Highlighting discrepancy cells in duplicate rows



I have sheet with participants registration information for a study, and where the form is completed by participants. The sheet has columns like First Name, Last Name, Email address, Country, City, Institution etc.

There are certain participants who are completing the registration more than once, and to identify the duplicates, I have used formulas, where if same email is appeared second time in a sheet, column name "occurrences" will be returned to 2, and I have also created another checkpoint which check for first name, last name, country and institution, where if any two rows has exactly same information for these columns, this column will be starred (the reason for using this second checkpoint is, because there will be a possibility that participant might register with new mail, the next time). For either of the two scenarios, I manually go and delete the duplicate entry (if the second entry also has the exact same info as first entry).

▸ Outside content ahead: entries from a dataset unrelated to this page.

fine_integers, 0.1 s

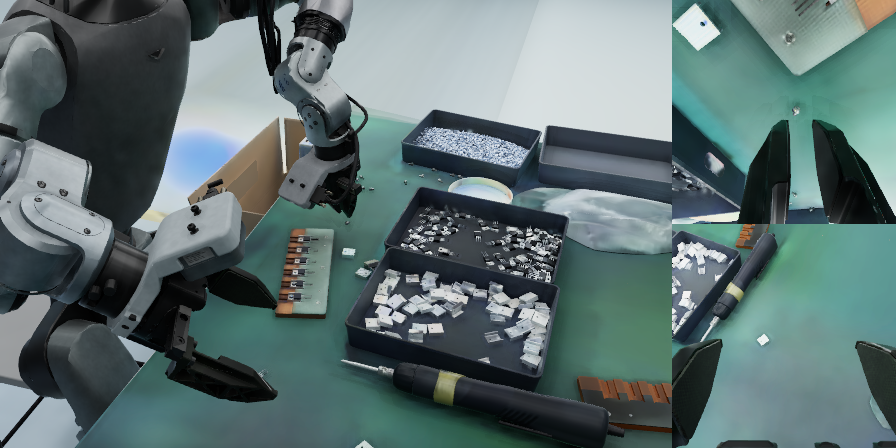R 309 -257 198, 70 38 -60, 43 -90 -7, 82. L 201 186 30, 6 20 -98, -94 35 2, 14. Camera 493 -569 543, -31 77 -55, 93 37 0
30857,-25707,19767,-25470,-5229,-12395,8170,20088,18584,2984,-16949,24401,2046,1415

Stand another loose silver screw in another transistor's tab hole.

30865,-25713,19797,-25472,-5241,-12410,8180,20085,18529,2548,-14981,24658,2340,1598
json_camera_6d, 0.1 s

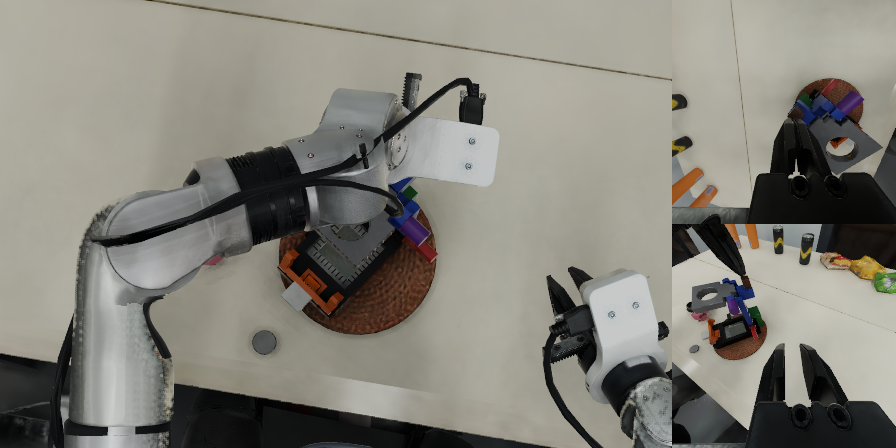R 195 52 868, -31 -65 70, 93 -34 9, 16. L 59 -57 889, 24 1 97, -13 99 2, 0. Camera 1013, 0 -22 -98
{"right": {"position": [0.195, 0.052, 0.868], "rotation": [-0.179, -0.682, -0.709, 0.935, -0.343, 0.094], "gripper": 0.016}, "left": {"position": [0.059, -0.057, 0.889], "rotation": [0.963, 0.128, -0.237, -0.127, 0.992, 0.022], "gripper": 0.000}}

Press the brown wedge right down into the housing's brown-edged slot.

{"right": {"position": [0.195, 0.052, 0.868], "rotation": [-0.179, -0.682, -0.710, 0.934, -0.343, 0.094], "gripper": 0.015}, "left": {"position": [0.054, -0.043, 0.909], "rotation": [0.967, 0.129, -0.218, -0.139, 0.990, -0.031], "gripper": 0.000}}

However, if the second entry by same participant who have already registered earlier has given different information (for example years of experience was submitted as 5 years in first entry, and 10 years in second entry), I just wanted to create a conditional formatting to highlight the cell that has discrepancy (in our example, I wanted to cell "Years of experience" to be highlighted automatically) for the duplicate rows of that participant. so that it will be easy on eyes to check the highlighted cells, rather than checking each cell for discrepancy. Is it possible to do? Can someone please give suggestions?



  • jmyzk_cloudsmart_jp
    jmyzk_cloudsmart_jp ✭✭✭✭✭✭
    edited 06/16/24

    Hi @Mounika

    To check for mismatches, you need to get the first entry in a particular column, such as [Years of Experience], for a specific duplicate type, [Email], or [Other Attributes], and compare that entry with the value of the duplicate entry.


    To get the first entry in the demo solution above, I added several helper columns as follows;

    [Other Attributes] =[First Name]@row + [Last Name]@row + Country@row + Institution@row

    [Occurrences (Email)] =RANKEQ([Row ID]@row, COLLECT([Row ID]:[Row ID], Email:Email, Email@row), 1)

    [Occurrences (Other)] =RANKEQ([Row ID]@row, COLLECT([Row ID]:[Row ID], [Other Attributes]:[Other Attributes], [Other Attributes]@row), 1)

    [Checkpoint (Email)] =IF([Occurrences (Email)]@row > 1, 1)

    [Checkpoint (Other)] =IF([Occurrences (Other)]@row > 1, 1)

    With the first two RANKEQ formulas, I can determine what [Row ID] is the one for the first entry of the duplicates by checking if the value is 1.

    With the above helper columns, I can get the first entry of [Years of Experiences] and [City] as follows;

    [Years of Experience 1] =IF([Checkpoint (Email)]@row, JOIN(COLLECT([Years of Experience]:[Years of Experience], Email:Email, Email@row, [Occurrences (Email)]:[Occurrences (Email)], 1)), IF([Checkpoint (Other)]@row, JOIN(COLLECT([Years of Experience]:[Years of Experience], [Other Attributes]:[Other Attributes], [Other Attributes]@row, [Occurrences (Other)]:[Occurrences (Other)], 1))))

    [City 1] =IF([Checkpoint (Email)]@row, JOIN(COLLECT(City:City, Email:Email, Email@row, [Occurrences (Email)]:[Occurrences (Email)], 1)), IF([Checkpoint (Other)]@row, JOIN(COLLECT(City:City, [Other Attributes]:[Other Attributes], [Other Attributes]@row, [Occurrences (Other)]:[Occurrences (Other)], 1))))

    In the above formula, I used JOIN(COLLECT()) functions, but you can also use INDEX(MATCH()) functions.

    Then, I can add helper columns to use in the conditional formatting by comparing the [Years of Experience] with [Years of Experience 1], for example.